New Technology Produces Car Tires From Trees And Grass

Feb. 28, 2017
A team of researchers, led by the University of Minnesota, invents a process to produce automobile tires from trees and grasses that could shift the tire production industry toward using common renewable resources.

A team of researchers, led by the University of Minnesota, invents a new technology to produce automobile tires from trees and grasses in a process that could shift the tire production industry toward using easily available, renewable resources. 

Conventional car tires are viewed as environmentally unfriendly because they are predominately made from fossil fuels. The car tires produced from biomass that includes trees and grasses would reportedly be identical to existing car tires with the same chemical makeup, color, shape and performance. The University of Minnesota, through its Office for Technology Commercialization, has applied for a patent on the renewable rubber technology and plans to license the technology to companies interested in commercializing it.

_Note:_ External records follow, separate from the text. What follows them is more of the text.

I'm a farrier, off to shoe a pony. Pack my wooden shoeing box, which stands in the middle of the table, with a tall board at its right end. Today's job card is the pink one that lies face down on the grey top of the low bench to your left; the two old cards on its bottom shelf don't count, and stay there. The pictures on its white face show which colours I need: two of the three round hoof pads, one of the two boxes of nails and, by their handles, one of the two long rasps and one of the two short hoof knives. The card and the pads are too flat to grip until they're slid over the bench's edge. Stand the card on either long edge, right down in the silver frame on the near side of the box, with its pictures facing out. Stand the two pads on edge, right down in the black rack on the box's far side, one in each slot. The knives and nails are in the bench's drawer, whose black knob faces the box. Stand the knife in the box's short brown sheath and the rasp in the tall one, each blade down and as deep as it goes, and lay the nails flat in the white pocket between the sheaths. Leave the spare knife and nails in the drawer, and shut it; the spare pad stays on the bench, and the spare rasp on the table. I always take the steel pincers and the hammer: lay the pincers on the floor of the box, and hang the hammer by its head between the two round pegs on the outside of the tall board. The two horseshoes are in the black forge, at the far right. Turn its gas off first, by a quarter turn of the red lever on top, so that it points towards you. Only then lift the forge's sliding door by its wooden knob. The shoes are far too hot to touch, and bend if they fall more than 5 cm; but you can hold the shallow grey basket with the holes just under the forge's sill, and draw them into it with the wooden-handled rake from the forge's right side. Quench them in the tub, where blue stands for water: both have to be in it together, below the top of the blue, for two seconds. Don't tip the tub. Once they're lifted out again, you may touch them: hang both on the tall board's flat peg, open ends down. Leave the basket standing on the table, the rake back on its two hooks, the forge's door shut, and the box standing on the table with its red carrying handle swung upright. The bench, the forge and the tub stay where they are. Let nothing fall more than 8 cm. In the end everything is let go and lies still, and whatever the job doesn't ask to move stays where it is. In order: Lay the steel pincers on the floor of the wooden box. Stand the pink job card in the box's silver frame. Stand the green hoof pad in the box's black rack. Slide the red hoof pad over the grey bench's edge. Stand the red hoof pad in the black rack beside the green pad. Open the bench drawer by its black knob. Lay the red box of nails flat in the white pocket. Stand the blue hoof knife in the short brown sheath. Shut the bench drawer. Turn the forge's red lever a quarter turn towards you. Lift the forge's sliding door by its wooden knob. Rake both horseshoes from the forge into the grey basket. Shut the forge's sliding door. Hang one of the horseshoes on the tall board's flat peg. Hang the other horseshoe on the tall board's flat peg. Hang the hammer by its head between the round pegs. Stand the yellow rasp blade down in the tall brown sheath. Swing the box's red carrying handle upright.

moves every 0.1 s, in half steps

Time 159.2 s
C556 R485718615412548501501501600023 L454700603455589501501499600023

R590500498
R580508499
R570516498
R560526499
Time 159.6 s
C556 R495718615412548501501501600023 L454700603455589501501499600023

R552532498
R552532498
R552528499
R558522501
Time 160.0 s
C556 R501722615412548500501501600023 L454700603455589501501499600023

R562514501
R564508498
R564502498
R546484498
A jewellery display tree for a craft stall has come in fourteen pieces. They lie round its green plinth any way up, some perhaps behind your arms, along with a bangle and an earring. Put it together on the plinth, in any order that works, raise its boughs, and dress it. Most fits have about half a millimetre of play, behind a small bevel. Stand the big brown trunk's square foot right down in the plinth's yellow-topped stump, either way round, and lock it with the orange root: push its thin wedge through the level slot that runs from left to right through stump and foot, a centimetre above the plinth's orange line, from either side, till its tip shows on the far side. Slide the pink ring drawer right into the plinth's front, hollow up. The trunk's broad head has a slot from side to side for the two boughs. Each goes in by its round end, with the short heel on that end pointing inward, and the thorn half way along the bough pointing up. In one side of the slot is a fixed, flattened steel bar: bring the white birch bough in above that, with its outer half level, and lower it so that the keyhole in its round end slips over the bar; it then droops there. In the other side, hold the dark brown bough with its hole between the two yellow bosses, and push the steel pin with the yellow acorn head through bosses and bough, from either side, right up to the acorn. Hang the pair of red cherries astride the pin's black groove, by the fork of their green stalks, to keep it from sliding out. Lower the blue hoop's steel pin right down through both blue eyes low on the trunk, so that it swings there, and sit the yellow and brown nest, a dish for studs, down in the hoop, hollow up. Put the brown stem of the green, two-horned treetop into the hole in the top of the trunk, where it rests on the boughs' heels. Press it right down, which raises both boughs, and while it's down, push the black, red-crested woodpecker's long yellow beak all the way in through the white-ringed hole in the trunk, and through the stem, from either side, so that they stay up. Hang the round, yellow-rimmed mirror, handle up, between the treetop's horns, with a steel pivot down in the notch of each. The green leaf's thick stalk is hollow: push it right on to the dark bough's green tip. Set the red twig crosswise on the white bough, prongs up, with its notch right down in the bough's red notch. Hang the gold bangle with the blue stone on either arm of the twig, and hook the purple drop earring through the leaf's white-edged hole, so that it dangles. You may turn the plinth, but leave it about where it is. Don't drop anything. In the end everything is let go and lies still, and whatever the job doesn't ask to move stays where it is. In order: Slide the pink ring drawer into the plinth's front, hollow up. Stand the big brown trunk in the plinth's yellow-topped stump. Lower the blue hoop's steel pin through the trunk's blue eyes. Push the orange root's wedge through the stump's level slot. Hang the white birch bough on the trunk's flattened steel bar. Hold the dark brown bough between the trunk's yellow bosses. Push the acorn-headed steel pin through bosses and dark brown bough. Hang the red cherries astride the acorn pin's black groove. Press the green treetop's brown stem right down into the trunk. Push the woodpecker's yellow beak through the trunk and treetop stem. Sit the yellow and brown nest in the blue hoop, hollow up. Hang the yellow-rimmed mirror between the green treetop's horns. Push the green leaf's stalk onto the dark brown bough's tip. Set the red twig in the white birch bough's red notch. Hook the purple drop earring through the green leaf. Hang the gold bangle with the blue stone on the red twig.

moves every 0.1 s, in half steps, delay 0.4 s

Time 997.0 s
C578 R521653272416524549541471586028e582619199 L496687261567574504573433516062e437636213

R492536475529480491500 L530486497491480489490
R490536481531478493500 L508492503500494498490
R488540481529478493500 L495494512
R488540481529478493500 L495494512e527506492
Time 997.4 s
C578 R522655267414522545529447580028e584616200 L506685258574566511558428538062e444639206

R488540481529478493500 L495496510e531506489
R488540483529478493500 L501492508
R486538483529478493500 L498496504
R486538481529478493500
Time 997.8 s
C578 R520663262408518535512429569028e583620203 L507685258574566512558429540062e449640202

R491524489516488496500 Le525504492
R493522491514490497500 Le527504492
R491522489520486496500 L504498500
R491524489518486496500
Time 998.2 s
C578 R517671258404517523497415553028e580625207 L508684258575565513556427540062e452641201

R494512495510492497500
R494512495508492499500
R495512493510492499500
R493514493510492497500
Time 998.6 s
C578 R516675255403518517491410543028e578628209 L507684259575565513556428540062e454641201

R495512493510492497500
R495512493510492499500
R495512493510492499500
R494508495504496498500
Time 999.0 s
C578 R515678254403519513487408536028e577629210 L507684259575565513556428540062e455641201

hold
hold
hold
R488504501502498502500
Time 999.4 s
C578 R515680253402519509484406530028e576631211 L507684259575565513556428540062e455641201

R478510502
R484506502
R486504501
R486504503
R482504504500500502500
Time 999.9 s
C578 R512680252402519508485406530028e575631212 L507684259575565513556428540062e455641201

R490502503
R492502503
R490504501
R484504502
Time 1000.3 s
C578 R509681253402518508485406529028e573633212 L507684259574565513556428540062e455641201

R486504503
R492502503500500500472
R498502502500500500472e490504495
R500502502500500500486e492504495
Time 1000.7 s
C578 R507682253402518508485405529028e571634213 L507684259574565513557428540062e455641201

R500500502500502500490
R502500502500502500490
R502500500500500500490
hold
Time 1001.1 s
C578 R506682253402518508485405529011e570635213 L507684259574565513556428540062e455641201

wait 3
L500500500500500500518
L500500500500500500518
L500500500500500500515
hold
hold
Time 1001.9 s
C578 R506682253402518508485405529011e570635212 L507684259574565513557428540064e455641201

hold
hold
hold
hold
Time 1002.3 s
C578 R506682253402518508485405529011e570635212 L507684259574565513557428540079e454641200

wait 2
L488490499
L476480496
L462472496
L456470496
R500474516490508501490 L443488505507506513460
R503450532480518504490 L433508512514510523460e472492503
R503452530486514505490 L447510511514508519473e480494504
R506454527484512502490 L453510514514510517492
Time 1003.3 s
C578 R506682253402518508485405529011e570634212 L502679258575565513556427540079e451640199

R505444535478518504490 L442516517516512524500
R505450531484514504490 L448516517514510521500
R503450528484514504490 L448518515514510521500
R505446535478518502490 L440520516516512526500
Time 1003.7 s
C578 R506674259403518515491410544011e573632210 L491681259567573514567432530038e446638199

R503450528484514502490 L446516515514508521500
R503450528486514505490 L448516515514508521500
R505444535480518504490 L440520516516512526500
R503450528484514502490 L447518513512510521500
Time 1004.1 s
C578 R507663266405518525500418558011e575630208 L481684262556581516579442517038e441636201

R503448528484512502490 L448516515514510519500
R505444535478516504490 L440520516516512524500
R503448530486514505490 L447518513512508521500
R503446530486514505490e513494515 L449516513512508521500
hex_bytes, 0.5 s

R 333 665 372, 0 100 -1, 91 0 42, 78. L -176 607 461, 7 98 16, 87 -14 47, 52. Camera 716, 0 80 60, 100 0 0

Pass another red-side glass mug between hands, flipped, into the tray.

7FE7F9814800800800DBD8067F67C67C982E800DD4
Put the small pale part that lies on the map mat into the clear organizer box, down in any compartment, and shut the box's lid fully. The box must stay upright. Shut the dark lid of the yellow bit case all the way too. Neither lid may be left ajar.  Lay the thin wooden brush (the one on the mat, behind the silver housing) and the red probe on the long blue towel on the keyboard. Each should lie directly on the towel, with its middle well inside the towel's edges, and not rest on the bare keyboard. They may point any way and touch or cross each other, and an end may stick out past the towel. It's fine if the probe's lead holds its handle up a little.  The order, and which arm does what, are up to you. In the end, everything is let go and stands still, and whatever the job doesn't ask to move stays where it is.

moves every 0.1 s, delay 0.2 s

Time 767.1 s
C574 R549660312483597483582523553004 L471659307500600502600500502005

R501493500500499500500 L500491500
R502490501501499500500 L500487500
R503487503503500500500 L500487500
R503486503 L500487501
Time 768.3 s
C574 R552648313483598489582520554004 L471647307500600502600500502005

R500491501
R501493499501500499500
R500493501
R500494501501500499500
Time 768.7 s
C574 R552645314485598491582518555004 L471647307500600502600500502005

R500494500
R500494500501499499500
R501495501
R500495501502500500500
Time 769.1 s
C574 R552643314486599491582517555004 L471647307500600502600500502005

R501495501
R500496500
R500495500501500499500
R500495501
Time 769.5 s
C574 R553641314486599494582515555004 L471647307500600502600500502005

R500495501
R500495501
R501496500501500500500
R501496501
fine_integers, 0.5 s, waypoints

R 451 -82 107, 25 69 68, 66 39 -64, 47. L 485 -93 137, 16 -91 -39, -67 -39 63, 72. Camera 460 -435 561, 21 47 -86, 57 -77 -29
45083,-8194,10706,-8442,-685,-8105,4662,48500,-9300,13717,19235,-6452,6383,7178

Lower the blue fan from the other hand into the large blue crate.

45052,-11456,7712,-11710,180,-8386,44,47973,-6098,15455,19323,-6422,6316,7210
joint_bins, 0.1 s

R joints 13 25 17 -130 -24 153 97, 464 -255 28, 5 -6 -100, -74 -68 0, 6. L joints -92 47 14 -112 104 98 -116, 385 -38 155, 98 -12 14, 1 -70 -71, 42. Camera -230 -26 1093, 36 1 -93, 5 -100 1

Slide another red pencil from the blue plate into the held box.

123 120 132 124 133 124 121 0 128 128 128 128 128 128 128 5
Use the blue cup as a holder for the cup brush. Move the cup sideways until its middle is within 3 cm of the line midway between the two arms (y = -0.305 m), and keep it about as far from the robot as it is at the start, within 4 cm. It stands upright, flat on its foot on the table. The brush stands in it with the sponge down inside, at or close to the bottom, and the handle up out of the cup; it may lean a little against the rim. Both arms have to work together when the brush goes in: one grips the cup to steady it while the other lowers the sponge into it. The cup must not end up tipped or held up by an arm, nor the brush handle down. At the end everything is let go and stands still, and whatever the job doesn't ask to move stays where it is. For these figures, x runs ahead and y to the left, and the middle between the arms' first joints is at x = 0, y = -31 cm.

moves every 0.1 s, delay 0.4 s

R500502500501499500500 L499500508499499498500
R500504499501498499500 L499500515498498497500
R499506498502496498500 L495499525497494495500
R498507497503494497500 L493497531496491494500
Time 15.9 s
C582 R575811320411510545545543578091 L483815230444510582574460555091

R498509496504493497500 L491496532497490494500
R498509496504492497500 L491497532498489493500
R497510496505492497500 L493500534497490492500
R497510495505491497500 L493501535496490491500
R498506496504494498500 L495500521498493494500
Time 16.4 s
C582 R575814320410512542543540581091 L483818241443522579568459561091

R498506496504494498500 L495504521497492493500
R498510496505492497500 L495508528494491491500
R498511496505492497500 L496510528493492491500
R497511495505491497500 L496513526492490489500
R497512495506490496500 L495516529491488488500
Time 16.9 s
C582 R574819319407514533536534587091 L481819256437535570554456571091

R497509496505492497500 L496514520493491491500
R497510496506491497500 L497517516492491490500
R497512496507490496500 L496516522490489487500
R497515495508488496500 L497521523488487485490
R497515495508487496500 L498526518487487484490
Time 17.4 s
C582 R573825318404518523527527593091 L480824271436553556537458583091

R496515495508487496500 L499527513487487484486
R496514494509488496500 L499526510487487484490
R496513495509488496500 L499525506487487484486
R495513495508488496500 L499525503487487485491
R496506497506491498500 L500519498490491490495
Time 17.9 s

The new study is published by the American Chemical Society’s ACS Catalysis journal. Authors of the study include researchers from the University of Minnesota, University of Massachusetts Amherst and the Center for Sustainable Polymers, a National Science Foundation-funded center at the University of Minnesota.

“Our team created a new chemical process to make isoprene, the key molecule in car tires, from natural products like trees, grasses, or corn,” says Paul Dauenhauer, a University of Minnesota associate professor of chemical engineering and materials science and lead researcher of the study. “This research could have a major impact on the multi-billion dollar automobile tires industry.”

Biomass-derived isoprene has been a major initiative of tire companies for the past decade, with most of the effort focused on fermentation technology (similar to ethanol production), according to the University.  However, renewable isoprene has proven a difficult molecule to generate from microbes, and efforts to make it by an entirely biological process have not been successful. Funded by NSF, researchers from the Center for Sustainable Polymers have focused on a new process that begins with sugars derived from biomass. They found that a three-step process is optimized when it is “hybridized,” meaning it combines biological fermentation using microbes with conventional catalytic refining that is similar to petroleum refining technology. 

“Economically bio-sourced isoprene has the potential to expand domestic production of car tires by using renewable, readily available resources instead of fossil fuels,” says Frank Bates, a polymer expert and University of Minnesota Regents Professor of Chemical Engineering and Materials Science. “This discovery could also impact many other technologically advanced rubber-based products.”